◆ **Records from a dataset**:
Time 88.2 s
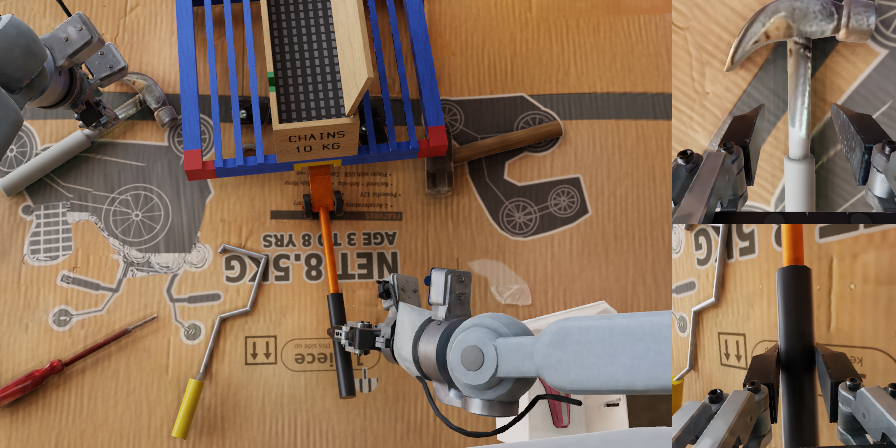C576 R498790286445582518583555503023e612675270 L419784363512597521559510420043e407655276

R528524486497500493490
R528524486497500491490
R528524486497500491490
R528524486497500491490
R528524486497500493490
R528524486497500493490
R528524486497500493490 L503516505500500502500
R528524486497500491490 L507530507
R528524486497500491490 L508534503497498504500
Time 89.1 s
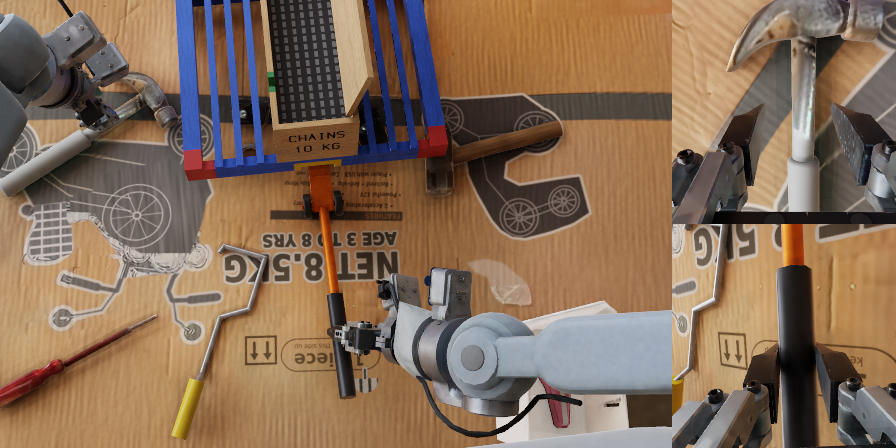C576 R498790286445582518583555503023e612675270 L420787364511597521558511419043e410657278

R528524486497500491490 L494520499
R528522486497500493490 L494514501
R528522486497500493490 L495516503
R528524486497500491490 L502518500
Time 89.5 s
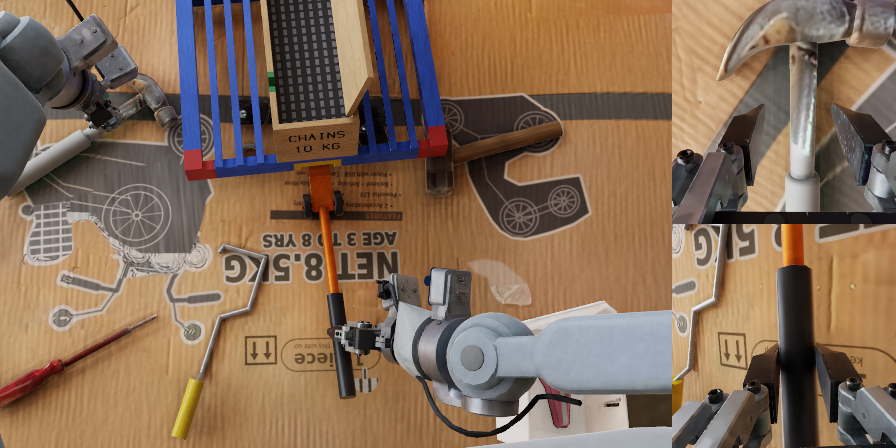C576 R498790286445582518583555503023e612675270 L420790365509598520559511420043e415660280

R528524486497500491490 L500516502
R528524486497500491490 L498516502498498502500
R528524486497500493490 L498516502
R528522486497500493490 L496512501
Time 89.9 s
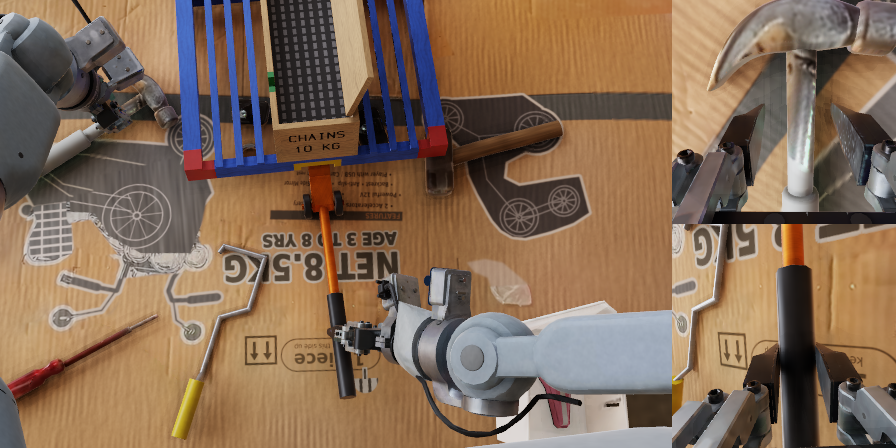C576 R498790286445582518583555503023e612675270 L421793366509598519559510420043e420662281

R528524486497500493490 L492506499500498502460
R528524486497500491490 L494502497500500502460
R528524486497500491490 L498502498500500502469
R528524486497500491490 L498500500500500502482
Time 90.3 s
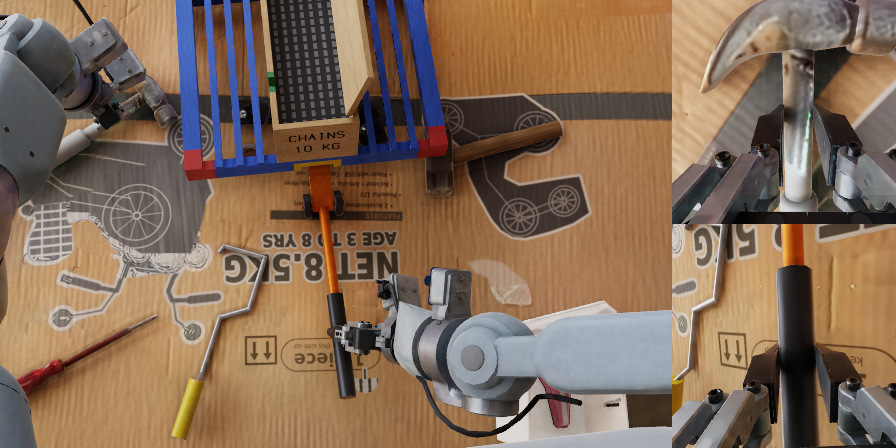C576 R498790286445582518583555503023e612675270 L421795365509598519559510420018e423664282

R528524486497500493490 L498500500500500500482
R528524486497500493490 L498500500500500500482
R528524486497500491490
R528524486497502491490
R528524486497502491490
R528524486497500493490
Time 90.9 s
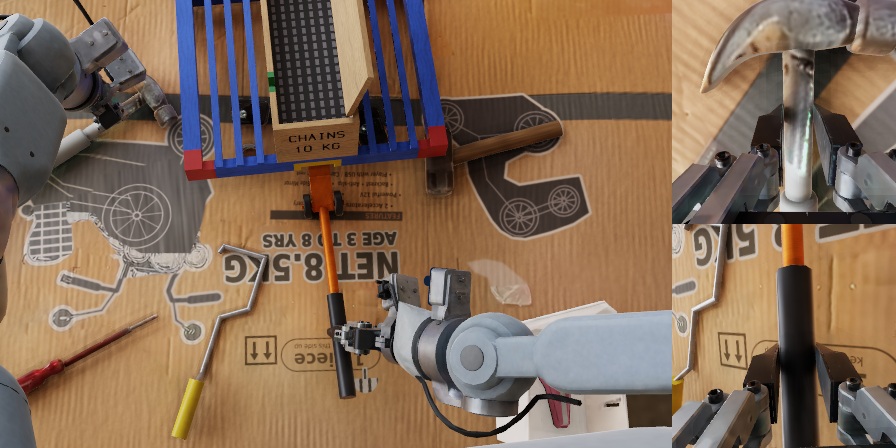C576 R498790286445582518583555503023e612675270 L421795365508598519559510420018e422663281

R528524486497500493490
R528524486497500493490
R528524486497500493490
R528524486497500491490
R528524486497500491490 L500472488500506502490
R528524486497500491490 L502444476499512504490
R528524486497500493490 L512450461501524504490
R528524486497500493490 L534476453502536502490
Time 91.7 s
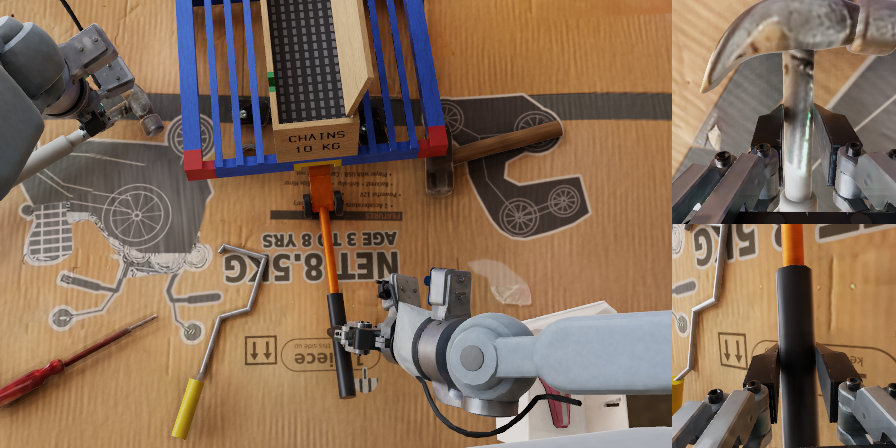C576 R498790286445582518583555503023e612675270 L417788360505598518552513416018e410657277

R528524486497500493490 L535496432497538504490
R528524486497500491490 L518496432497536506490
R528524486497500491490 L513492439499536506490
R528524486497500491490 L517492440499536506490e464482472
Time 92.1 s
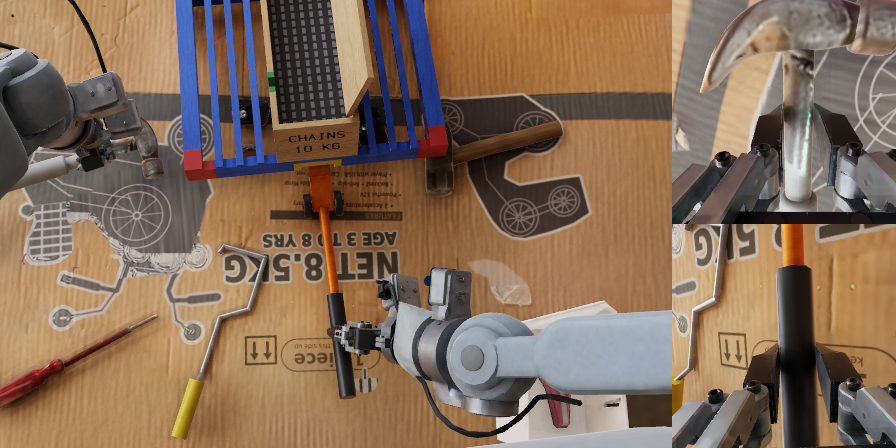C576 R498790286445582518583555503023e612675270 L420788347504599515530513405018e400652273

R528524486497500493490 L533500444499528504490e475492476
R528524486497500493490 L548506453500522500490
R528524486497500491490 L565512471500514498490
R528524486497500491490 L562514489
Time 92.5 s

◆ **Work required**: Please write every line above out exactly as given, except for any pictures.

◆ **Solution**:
Time 88.2 s
C576 R498790286445582518583555503023e612675270 L419784363512597521559510420043e407655276

R528524486497500493490
R528524486497500491490
R528524486497500491490
R528524486497500491490
R528524486497500493490
R528524486497500493490
R528524486497500493490 L503516505500500502500
R528524486497500491490 L507530507
R528524486497500491490 L508534503497498504500
Time 89.1 s
C576 R498790286445582518583555503023e612675270 L420787364511597521558511419043e410657278

R528524486497500491490 L494520499
R528522486497500493490 L494514501
R528522486497500493490 L495516503
R528524486497500491490 L502518500
Time 89.5 s
C576 R498790286445582518583555503023e612675270 L420790365509598520559511420043e415660280

R528524486497500491490 L500516502
R528524486497500491490 L498516502498498502500
R528524486497500493490 L498516502
R528522486497500493490 L496512501
Time 89.9 s
C576 R498790286445582518583555503023e612675270 L421793366509598519559510420043e420662281

R528524486497500493490 L492506499500498502460
R528524486497500491490 L494502497500500502460
R528524486497500491490 L498502498500500502469
R528524486497500491490 L498500500500500502482
Time 90.3 s
C576 R498790286445582518583555503023e612675270 L421795365509598519559510420018e423664282

R528524486497500493490 L498500500500500500482
R528524486497500493490 L498500500500500500482
R528524486497500491490
R528524486497502491490
R528524486497502491490
R528524486497500493490
Time 90.9 s
C576 R498790286445582518583555503023e612675270 L421795365508598519559510420018e422663281

R528524486497500493490
R528524486497500493490
R528524486497500493490
R528524486497500491490
R528524486497500491490 L500472488500506502490
R528524486497500491490 L502444476499512504490
R528524486497500493490 L512450461501524504490
R528524486497500493490 L534476453502536502490
Time 91.7 s
C576 R498790286445582518583555503023e612675270 L417788360505598518552513416018e410657277

R528524486497500493490 L535496432497538504490
R528524486497500491490 L518496432497536506490
R528524486497500491490 L513492439499536506490
R528524486497500491490 L517492440499536506490e464482472
Time 92.1 s
C576 R498790286445582518583555503023e612675270 L420788347504599515530513405018e400652273

R528524486497500493490 L533500444499528504490e475492476
R528524486497500493490 L548506453500522500490
R528524486497500491490 L565512471500514498490
R528524486497500491490 L562514489
Time 92.5 s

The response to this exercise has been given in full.